The extent of their combined clout showed Thursday as Democratic senators tried unsuccessfully to override a deal the industry struck months ago with the Obama White House and Senate Finance Committee Chairman Max Baucus (D-Mont.). If the deal fell apart, industry allies warned, the drug lobby could pivot from health-reform cheerleader to committed opponent armed with a $125 million war chest.

"They're not foolish," said Sen. Thomas R. Carper (D-Del.), whose state is home to pharmaceutical giant AstraZeneca. "I know I would walk away."

The showdown in the Finance Committee, over an amendment to squeeze more money out of drug companies, was an early test of the ability of Baucus and President Obama to hold together a tenuous coalition of industry and special-interest players that crushed health reform 15 years ago. It also foreshadowed battles to come: Democrats in both the House and Senate vowed anew to seek larger concessions from an industry that spent $92 million in lobbying in the first half of this year.

"I hope it passes here or on the [Senate] floor," said Sen. Charles E. Schumer (D-N.Y.), a supporter of the amendment. In the end, Carper and Sen. Robert Menendez (D-N.J.), whose state is home to drugmakers Johnson & Johnson and Merck, joined with Baucus and the panel's Republicans to defeat the measure, proposed as an amendment to a bill written by Baucus.

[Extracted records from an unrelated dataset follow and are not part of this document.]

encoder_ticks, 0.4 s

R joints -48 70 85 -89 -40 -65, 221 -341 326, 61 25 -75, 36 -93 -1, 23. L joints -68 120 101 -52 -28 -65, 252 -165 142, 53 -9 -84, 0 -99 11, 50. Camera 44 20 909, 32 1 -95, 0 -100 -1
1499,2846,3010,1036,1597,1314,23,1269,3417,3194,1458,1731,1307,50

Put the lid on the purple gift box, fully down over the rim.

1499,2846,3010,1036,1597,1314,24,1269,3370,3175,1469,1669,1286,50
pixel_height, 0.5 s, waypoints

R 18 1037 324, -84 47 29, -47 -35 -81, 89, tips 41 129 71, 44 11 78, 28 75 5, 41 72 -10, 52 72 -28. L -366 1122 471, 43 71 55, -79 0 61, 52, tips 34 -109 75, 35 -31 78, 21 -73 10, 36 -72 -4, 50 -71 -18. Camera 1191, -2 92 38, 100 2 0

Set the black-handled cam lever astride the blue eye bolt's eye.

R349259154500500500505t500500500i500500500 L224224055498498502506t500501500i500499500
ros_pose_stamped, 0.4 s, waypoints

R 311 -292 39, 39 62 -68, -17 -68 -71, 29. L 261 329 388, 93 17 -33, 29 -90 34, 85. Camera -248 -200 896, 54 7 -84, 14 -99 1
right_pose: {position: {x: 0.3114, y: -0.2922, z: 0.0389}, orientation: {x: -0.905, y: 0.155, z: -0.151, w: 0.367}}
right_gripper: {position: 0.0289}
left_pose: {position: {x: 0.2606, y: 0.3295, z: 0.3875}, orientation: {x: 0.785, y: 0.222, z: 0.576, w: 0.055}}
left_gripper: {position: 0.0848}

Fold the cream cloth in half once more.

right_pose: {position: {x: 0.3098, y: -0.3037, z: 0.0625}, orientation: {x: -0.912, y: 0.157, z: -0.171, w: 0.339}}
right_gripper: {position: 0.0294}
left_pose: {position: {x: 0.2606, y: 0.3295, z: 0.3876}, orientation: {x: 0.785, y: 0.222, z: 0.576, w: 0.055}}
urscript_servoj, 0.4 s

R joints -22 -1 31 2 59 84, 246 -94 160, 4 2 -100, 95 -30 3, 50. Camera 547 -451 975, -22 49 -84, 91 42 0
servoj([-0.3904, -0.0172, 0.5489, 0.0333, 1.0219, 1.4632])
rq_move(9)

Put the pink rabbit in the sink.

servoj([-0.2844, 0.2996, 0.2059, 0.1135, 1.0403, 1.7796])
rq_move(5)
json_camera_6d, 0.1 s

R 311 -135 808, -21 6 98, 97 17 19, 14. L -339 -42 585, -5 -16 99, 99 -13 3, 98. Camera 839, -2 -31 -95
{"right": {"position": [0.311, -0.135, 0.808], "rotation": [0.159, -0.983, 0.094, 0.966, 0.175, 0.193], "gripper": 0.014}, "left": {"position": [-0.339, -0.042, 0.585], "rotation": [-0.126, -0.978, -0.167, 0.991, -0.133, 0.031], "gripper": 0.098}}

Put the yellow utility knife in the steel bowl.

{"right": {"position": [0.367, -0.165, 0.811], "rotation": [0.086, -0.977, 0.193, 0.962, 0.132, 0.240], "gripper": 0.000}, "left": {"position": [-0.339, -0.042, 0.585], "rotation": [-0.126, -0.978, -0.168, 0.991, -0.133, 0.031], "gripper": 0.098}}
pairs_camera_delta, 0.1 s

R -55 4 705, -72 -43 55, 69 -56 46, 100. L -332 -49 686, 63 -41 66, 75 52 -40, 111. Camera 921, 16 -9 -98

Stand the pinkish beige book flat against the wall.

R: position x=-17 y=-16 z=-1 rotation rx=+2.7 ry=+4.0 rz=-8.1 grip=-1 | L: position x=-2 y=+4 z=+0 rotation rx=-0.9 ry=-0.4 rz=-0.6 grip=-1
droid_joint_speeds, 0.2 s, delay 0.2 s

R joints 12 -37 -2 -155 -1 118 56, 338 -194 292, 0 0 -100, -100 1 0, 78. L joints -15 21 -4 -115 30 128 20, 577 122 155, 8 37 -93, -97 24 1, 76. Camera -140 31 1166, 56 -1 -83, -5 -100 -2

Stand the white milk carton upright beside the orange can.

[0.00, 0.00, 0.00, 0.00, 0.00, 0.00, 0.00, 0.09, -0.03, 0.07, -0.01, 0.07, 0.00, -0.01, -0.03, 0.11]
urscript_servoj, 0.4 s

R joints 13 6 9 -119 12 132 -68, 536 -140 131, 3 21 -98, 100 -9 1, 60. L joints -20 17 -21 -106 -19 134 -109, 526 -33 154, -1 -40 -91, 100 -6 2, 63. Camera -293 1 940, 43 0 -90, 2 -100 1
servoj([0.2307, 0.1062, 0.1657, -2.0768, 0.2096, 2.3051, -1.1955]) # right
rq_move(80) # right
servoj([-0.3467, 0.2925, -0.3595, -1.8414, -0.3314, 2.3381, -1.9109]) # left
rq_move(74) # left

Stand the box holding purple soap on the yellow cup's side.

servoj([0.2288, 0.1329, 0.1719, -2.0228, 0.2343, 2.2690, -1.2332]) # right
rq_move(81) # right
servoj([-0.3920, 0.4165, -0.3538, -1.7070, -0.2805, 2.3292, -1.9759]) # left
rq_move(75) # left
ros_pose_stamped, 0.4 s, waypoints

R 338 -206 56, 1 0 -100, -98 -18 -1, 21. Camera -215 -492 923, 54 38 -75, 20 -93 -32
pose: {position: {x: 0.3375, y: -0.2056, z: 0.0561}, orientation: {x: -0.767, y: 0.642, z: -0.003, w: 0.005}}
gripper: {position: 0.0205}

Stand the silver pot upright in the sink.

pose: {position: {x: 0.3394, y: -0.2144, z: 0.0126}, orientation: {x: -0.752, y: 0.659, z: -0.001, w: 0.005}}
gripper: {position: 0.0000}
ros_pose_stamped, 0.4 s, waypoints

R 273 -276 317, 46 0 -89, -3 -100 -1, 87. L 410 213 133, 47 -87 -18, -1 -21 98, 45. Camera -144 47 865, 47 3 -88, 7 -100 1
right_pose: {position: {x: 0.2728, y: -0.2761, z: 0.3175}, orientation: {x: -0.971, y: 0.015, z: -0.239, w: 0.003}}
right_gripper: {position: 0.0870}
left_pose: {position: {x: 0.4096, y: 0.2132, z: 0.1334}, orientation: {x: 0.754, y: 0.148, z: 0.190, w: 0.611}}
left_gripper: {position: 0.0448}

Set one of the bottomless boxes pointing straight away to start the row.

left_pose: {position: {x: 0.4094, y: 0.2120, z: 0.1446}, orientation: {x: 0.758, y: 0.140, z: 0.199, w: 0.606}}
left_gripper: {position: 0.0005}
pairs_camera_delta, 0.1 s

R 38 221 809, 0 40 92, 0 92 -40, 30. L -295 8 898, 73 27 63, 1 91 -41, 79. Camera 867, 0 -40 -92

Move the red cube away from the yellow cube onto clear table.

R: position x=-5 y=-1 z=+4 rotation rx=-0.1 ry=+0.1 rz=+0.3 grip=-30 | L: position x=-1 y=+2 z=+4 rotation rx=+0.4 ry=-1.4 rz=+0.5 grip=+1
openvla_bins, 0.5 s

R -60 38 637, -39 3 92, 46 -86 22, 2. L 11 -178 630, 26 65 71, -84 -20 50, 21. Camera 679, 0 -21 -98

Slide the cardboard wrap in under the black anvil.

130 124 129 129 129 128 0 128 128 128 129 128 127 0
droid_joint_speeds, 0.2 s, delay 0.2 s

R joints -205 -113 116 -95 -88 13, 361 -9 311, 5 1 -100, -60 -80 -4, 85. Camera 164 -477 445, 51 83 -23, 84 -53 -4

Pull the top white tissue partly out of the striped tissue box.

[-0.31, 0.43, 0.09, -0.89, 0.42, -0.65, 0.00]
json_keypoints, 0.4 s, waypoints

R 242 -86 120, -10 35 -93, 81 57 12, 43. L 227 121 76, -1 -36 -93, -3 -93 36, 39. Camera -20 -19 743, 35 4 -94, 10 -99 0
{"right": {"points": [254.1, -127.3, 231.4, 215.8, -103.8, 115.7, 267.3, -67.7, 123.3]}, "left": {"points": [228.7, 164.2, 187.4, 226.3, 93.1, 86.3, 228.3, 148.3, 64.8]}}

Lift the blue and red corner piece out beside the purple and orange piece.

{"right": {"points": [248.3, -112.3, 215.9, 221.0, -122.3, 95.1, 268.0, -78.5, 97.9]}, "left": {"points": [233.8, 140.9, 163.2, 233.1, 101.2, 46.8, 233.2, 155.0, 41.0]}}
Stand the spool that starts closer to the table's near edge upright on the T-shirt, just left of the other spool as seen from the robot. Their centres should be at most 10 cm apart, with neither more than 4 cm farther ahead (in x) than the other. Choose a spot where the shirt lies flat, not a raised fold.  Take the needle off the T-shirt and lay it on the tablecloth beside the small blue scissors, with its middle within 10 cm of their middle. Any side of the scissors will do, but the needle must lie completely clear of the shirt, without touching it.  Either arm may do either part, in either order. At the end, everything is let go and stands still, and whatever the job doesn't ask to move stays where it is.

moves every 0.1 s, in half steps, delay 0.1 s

The pharmaceutical fireworks came in an otherwise sluggish third day of committee deliberations on Baucus's bill. Republicans tried but failed to restore proposed cuts in the Medicare program and to remove a requirement that every American carry health insurance. The panel has yet to resolve how to make insurance affordable, an issue of concern to several Democrats and Sen. Olympia J. Snowe (R-Maine), who is believed to be a key swing vote."